Okay be honest: how long did it take you to write this book?

Only three years, so I wasn’t too bad. Like a lot of procrastinators, I tend to overrate my procrastination—that is, I think I’m a terrible procrastinator when in fact I’m pretty diligent. One thing I heard again and again when telling people what I was writing was, “Oh, I’m the world’s worst procrastinator.” Everyone thinks they’re the very worst, so there’s tough competition for that spot.

Historically, are there any contenders?

Penelope from the Odyssey is a procrastinator; she didn’t want to deal with her suitors so she put them off by weaving her cloak. Darwin took 25 years to write up his theory, and Leonardo da Vinci couldn’t stay focused on one task at a time. He would routinely start something and then get distracted and never finish. Procrastinators of course love these examples of people from history who did great things very late in life. These stories are very comforting to procrastinators.

Isn’t that just about everyone?

From my research, yes, it’s a fairly universal impulse. Some of us have it worse than others, and for some people it’s a very serious problem that messes up their lives, work and relationships. For most of us, it’s an ever-present dilemma that we wrestle with. Just putting something off is not so bad; a more precise definition of procrastination is putting it off knowing that doing so will bite you later.
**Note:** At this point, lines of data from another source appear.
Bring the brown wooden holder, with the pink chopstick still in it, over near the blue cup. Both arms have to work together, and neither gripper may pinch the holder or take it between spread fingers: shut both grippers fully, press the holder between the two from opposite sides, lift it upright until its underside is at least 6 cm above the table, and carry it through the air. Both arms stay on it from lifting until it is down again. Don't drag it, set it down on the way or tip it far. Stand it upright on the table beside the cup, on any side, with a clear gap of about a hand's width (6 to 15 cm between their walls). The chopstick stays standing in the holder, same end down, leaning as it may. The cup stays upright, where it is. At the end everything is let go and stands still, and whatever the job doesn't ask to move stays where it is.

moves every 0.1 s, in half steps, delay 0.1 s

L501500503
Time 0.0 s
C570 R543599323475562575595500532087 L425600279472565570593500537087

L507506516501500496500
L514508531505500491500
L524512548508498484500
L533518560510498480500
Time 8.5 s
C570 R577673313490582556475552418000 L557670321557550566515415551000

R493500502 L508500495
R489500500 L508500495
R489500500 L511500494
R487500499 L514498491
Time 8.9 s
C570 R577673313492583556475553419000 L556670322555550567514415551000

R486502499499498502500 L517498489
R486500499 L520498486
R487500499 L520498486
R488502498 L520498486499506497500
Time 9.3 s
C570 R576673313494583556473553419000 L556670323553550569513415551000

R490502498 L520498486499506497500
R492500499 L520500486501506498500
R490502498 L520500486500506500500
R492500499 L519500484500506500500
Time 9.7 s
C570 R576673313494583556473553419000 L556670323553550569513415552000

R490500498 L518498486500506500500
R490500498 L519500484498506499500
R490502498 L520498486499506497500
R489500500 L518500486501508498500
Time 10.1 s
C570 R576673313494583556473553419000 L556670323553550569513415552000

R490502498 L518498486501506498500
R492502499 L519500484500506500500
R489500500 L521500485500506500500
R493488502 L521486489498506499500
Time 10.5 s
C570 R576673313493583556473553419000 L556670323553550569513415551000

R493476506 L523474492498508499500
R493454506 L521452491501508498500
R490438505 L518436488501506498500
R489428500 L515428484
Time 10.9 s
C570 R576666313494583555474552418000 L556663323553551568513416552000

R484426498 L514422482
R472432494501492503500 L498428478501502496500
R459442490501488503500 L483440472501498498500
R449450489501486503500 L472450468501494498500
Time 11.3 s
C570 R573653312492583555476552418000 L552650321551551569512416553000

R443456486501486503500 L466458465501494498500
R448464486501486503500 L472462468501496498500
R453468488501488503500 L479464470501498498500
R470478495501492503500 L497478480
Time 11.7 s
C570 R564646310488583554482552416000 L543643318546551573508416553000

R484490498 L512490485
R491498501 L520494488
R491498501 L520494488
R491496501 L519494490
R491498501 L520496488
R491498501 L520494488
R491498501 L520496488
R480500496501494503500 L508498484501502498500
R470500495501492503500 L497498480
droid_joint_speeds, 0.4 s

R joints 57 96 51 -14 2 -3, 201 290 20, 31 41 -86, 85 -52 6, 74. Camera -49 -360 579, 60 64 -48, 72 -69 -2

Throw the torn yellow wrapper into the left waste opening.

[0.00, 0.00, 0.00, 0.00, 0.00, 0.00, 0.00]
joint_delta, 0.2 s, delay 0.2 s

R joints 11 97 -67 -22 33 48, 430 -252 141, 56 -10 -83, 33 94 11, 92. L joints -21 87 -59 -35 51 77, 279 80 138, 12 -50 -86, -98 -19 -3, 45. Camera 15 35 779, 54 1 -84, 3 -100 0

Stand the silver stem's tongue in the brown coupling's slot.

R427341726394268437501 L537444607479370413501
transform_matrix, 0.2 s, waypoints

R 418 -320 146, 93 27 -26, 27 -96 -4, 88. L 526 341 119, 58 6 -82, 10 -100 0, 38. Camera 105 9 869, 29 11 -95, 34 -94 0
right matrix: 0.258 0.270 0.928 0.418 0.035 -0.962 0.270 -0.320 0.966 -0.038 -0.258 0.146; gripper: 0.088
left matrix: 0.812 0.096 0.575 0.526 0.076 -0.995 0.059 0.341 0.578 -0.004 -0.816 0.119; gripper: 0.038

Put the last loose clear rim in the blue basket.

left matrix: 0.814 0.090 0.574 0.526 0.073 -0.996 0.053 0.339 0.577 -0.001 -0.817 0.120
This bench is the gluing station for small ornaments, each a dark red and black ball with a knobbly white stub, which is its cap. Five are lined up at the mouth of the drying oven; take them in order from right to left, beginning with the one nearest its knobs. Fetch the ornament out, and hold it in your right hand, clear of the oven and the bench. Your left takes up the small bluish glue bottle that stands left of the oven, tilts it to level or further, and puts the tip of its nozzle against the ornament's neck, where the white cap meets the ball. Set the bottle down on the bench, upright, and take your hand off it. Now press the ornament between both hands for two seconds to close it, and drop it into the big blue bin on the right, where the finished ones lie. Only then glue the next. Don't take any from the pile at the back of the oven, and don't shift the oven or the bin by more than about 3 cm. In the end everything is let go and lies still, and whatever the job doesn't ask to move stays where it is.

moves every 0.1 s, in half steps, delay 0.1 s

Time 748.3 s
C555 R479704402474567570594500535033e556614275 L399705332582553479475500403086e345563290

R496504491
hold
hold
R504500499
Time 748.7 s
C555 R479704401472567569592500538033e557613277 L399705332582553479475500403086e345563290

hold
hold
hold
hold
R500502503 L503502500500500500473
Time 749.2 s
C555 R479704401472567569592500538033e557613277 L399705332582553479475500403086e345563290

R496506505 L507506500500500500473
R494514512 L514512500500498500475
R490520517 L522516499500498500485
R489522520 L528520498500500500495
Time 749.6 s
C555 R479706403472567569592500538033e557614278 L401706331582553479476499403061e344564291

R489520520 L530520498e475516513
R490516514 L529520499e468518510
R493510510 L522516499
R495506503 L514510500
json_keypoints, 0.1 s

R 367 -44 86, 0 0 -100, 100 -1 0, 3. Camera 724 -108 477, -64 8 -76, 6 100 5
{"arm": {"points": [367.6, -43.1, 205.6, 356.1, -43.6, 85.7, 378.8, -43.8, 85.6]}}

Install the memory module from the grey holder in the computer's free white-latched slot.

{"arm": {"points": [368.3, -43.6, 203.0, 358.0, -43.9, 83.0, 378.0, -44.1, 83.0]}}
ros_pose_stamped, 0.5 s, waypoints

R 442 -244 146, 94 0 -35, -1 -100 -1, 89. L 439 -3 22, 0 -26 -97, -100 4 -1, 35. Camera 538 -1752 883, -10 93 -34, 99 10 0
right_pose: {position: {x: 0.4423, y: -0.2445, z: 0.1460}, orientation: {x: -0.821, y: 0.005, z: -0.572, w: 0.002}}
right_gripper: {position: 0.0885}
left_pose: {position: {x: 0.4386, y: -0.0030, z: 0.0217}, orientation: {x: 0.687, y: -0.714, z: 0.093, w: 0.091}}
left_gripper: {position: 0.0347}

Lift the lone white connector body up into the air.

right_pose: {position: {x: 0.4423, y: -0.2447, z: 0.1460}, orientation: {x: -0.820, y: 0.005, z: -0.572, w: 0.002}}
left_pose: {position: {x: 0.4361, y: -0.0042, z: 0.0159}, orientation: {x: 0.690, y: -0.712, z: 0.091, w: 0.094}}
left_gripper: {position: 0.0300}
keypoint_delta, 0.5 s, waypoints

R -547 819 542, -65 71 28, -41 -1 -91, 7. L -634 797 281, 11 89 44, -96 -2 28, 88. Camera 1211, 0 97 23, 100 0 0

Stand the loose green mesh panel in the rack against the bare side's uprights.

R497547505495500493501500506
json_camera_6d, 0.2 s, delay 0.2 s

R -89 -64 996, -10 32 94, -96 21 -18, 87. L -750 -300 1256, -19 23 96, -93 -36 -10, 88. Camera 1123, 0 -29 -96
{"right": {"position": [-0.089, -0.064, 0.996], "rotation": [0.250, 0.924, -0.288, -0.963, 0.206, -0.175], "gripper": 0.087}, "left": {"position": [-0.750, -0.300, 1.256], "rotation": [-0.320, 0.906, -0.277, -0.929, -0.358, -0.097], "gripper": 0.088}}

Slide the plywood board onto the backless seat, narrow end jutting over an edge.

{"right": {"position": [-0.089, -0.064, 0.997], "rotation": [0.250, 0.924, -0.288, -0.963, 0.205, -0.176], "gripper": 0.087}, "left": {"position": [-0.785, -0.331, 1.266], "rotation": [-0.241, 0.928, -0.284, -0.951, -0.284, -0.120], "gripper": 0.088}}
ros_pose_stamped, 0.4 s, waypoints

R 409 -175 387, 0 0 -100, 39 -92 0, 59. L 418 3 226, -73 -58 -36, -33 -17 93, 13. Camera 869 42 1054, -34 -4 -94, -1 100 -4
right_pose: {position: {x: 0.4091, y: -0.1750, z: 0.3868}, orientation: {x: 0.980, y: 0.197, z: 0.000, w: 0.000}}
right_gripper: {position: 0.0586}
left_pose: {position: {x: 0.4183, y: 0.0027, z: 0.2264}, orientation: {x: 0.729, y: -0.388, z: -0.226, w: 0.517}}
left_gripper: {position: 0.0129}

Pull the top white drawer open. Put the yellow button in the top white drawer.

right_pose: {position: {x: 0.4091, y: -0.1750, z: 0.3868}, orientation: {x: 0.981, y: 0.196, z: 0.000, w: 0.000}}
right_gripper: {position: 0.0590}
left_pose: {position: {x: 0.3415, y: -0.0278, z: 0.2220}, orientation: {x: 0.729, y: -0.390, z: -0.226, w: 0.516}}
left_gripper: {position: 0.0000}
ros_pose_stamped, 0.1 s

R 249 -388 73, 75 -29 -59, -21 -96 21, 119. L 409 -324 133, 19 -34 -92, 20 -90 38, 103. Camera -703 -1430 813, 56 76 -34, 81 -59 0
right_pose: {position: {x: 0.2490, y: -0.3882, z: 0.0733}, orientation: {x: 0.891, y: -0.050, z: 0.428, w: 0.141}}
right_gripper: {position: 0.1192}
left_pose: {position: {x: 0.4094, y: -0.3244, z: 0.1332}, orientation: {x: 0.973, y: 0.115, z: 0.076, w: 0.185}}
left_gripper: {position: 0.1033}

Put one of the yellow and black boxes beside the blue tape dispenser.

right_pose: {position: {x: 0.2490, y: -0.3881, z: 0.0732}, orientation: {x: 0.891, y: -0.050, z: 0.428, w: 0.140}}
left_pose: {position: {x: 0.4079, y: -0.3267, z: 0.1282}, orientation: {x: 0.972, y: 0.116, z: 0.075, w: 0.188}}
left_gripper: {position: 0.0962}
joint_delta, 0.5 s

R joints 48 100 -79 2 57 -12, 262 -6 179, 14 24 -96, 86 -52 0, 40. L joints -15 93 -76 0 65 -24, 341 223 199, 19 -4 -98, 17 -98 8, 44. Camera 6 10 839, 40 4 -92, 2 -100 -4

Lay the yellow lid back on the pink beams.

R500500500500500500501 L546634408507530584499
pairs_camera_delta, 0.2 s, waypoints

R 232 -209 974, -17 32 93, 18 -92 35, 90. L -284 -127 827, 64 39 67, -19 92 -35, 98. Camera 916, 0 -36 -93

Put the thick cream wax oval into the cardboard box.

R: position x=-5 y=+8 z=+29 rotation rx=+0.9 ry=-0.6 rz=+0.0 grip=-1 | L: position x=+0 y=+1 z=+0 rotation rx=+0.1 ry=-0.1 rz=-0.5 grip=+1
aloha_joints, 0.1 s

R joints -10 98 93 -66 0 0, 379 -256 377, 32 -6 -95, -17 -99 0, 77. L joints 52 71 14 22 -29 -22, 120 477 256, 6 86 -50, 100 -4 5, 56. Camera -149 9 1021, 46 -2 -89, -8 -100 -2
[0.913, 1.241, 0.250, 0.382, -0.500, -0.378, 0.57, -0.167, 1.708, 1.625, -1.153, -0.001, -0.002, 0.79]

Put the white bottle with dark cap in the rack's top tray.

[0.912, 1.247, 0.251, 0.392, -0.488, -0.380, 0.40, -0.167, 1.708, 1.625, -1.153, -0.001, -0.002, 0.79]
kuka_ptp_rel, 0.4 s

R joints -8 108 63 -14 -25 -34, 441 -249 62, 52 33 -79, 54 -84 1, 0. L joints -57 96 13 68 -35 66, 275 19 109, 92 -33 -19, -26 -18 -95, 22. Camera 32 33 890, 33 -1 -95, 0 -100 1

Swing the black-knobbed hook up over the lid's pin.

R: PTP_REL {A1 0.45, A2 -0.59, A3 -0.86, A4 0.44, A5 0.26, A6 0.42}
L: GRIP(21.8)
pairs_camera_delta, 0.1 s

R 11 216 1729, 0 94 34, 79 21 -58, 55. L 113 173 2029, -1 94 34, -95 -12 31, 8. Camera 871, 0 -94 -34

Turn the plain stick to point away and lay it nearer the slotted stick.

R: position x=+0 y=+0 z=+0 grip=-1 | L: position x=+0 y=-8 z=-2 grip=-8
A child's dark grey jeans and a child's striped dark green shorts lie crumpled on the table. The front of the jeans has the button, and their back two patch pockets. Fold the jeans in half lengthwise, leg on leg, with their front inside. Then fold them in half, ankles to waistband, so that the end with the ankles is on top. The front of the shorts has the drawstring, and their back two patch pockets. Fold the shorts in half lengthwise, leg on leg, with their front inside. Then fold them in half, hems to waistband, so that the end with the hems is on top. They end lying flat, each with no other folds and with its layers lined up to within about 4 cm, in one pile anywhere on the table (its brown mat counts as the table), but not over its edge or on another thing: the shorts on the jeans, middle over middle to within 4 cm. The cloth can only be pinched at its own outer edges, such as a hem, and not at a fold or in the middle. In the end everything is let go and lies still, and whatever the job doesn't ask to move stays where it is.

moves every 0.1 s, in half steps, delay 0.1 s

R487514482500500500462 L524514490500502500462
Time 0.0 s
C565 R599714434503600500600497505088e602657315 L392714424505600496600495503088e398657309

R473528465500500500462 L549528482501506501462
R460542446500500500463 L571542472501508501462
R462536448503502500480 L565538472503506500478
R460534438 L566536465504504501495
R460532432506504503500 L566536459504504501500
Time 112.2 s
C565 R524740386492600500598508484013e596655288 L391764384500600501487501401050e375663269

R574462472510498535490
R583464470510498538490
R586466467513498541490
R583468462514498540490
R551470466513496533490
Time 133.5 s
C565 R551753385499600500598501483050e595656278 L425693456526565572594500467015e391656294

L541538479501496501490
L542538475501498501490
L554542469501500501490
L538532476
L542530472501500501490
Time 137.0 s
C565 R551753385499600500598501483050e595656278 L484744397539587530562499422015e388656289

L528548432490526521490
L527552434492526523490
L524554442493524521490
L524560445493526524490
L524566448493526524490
Why do people procrastinate?

Each of us has his or her own answer—in my case, I probably have 200 answers. A lot of times I do it because I’m afraid of the project, not just failing but succeeding too. Other times I’m ambivalent; I don’t know what I should do at the moment so I choose to do nothing. This is even observable in the animal world; sometimes when a bird encounters a rival, they don’t fight or flee, they just peck at the ground.

Is it ever straight-up laziness?

I would strongly make the case that procrastination has very little to do with laziness; that’s a big-time misconception that I hope to help dispel. Most procrastinators are very busy and active people, and since they can’t be busy and active on the right thing, they go do the wrong thing instead. There’s a great line [from writer Robert Benchley]: “Anyone can do any amount of work, provided it isn’t the work he’s supposed to be doing at that moment.”

How can procrastination-prone people do the work they’re supposed to do?

You could go to any library and find bookshelves full of books about curing procrastination. There are all sorts of hacks to address it—like setting up the night before, or the Pomodoro Technique where you reward yourself for work with breaks. All this is proof of how freaked out we are about procrastination, but we shouldn’t be. Procrastinators are some of the most fascinating people in the world.